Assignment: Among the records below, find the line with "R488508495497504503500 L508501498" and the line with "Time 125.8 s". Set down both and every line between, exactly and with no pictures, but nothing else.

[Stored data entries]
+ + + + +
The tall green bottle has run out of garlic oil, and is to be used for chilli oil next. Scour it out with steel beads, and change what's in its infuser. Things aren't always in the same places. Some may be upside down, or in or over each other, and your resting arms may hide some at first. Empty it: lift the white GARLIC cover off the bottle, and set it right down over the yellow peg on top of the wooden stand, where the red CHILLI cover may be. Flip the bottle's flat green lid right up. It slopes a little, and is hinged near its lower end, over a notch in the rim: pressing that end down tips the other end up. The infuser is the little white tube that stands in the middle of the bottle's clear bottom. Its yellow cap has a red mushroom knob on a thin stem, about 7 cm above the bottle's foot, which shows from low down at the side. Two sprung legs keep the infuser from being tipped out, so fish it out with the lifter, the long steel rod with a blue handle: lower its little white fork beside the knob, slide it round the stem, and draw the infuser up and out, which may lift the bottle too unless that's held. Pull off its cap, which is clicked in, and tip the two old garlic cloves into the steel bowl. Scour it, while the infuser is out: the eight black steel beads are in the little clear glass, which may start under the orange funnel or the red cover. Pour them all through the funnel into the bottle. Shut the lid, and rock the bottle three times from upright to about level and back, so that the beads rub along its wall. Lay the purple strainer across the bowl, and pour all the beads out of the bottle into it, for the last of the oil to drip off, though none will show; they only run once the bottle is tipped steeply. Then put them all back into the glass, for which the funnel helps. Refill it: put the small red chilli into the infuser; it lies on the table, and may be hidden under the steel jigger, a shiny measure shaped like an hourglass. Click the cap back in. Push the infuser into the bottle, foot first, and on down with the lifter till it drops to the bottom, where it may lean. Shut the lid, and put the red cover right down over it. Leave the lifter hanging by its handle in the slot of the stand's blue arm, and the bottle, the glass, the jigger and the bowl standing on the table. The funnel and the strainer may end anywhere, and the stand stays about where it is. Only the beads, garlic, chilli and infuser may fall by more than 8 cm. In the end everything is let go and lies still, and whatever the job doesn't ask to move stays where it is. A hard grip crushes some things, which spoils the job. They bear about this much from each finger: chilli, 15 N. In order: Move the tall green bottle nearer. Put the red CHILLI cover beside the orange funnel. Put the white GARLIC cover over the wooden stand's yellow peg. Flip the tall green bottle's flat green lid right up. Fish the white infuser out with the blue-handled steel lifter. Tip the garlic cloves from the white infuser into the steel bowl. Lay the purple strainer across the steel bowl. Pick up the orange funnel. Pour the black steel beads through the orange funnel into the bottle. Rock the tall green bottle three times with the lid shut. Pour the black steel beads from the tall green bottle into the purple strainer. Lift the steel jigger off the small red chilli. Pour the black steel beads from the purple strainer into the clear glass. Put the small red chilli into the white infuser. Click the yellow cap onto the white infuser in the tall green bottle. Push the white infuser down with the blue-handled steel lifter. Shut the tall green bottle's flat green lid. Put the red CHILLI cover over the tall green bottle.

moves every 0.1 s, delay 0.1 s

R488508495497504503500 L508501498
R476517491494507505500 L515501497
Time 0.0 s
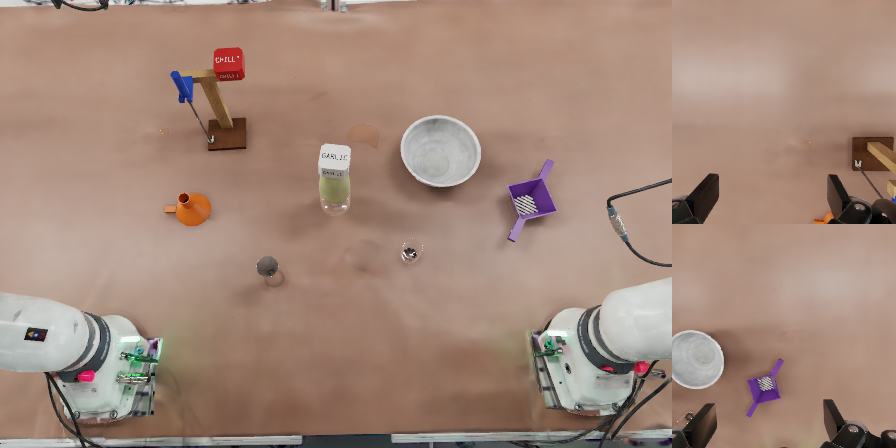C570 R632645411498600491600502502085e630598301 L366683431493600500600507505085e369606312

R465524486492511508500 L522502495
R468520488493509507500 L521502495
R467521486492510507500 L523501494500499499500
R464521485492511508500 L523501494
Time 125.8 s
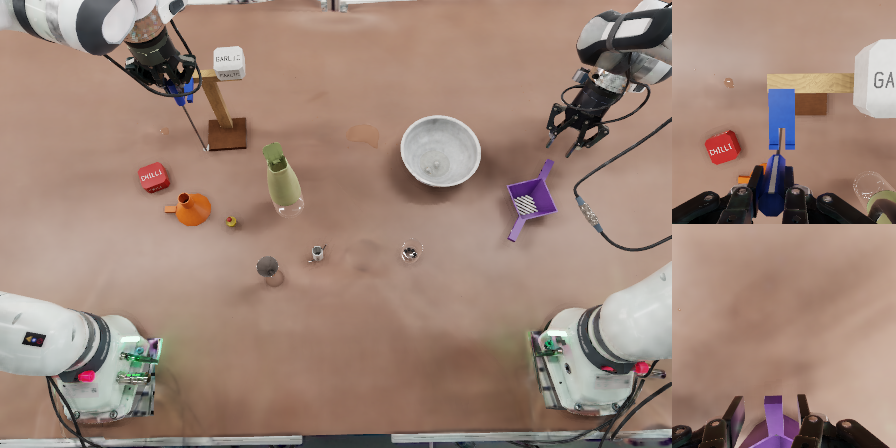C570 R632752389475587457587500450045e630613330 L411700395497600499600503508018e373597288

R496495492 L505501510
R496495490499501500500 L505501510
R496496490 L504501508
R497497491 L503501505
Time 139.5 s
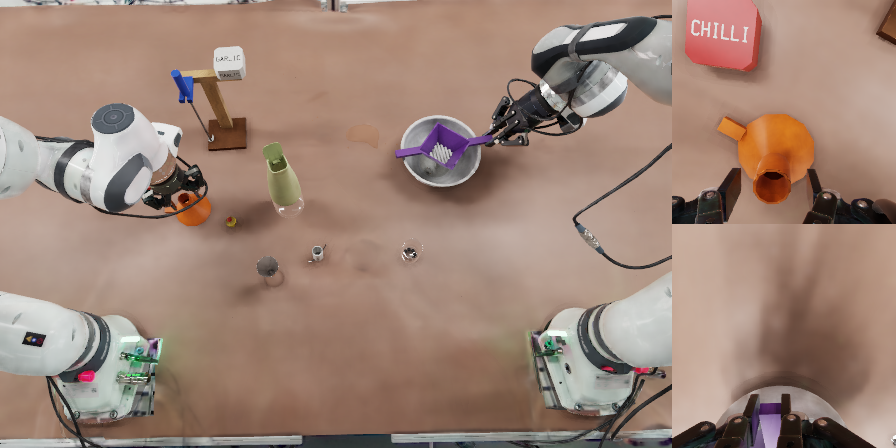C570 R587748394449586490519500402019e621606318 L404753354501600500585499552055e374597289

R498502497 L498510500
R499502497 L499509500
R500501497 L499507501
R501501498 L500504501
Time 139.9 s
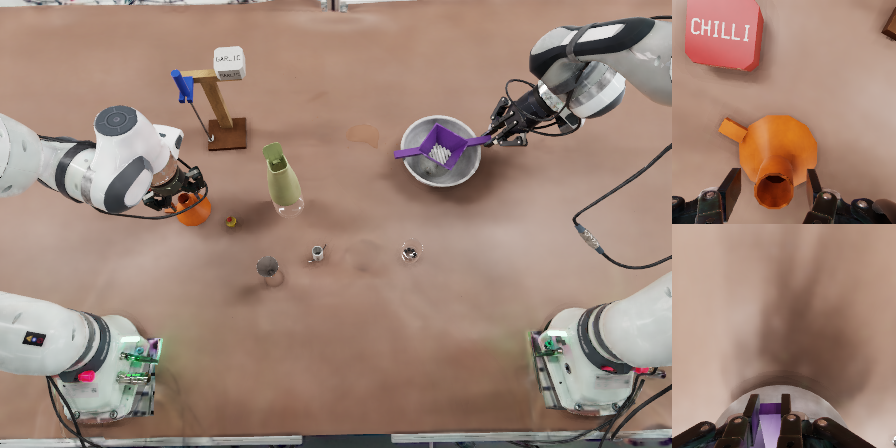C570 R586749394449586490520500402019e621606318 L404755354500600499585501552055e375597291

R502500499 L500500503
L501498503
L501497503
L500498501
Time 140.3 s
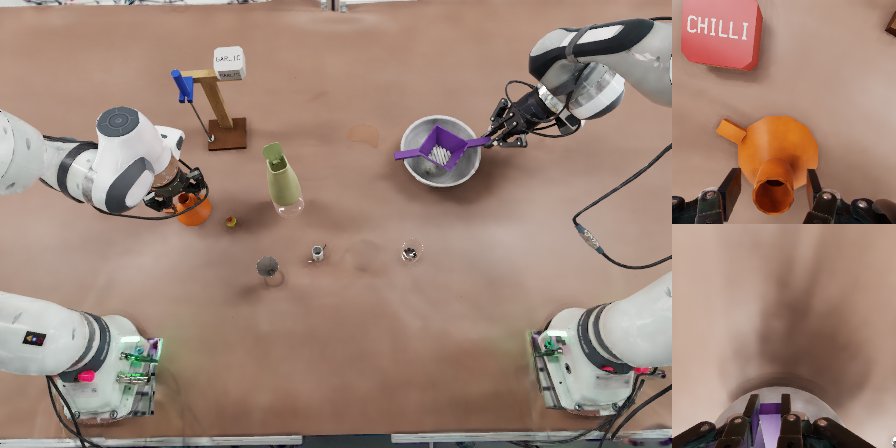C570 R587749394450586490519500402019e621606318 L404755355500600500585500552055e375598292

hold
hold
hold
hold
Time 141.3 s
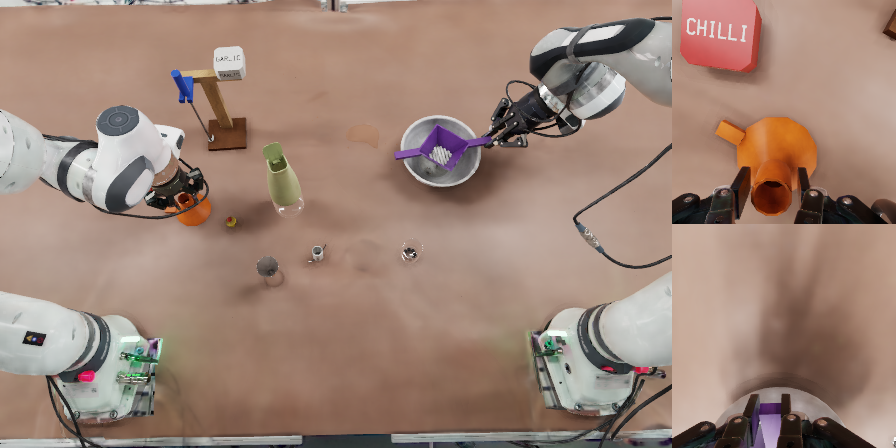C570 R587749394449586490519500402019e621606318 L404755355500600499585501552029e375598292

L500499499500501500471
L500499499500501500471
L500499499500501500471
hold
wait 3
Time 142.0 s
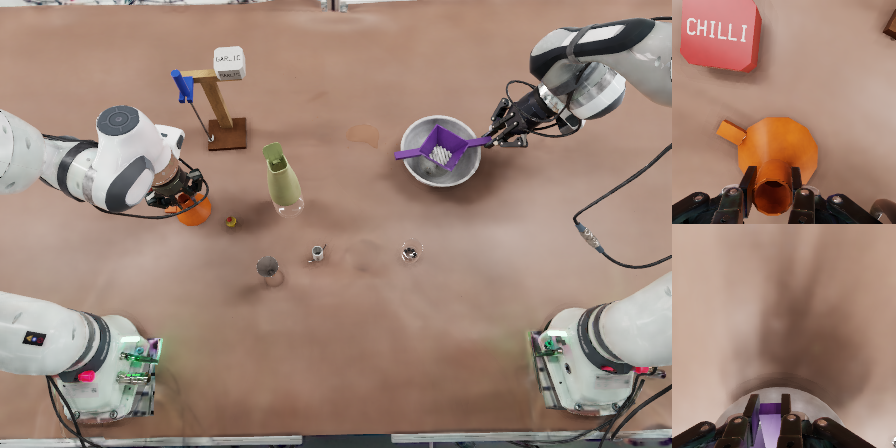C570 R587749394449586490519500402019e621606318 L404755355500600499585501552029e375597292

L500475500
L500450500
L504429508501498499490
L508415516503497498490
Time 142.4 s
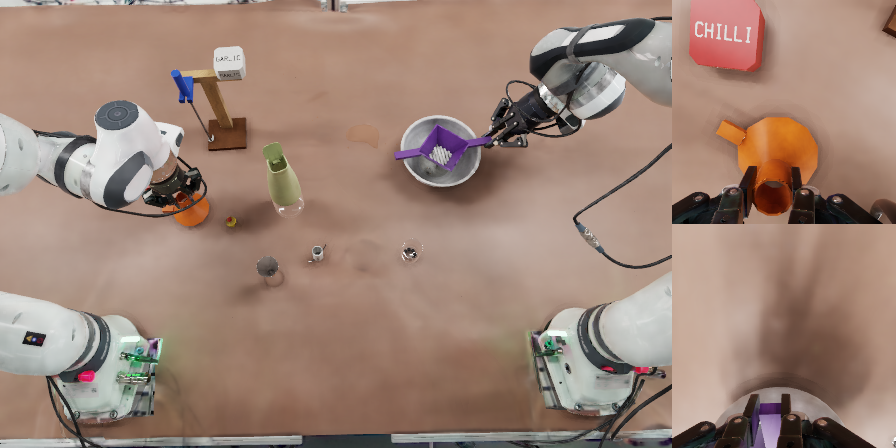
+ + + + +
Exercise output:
R488508495497504503500 L508501498
R476517491494507505500 L515501497
Time 0.0 s
C570 R632645411498600491600502502085e630598301 L366683431493600500600507505085e369606312

R465524486492511508500 L522502495
R468520488493509507500 L521502495
R467521486492510507500 L523501494500499499500
R464521485492511508500 L523501494
Time 125.8 s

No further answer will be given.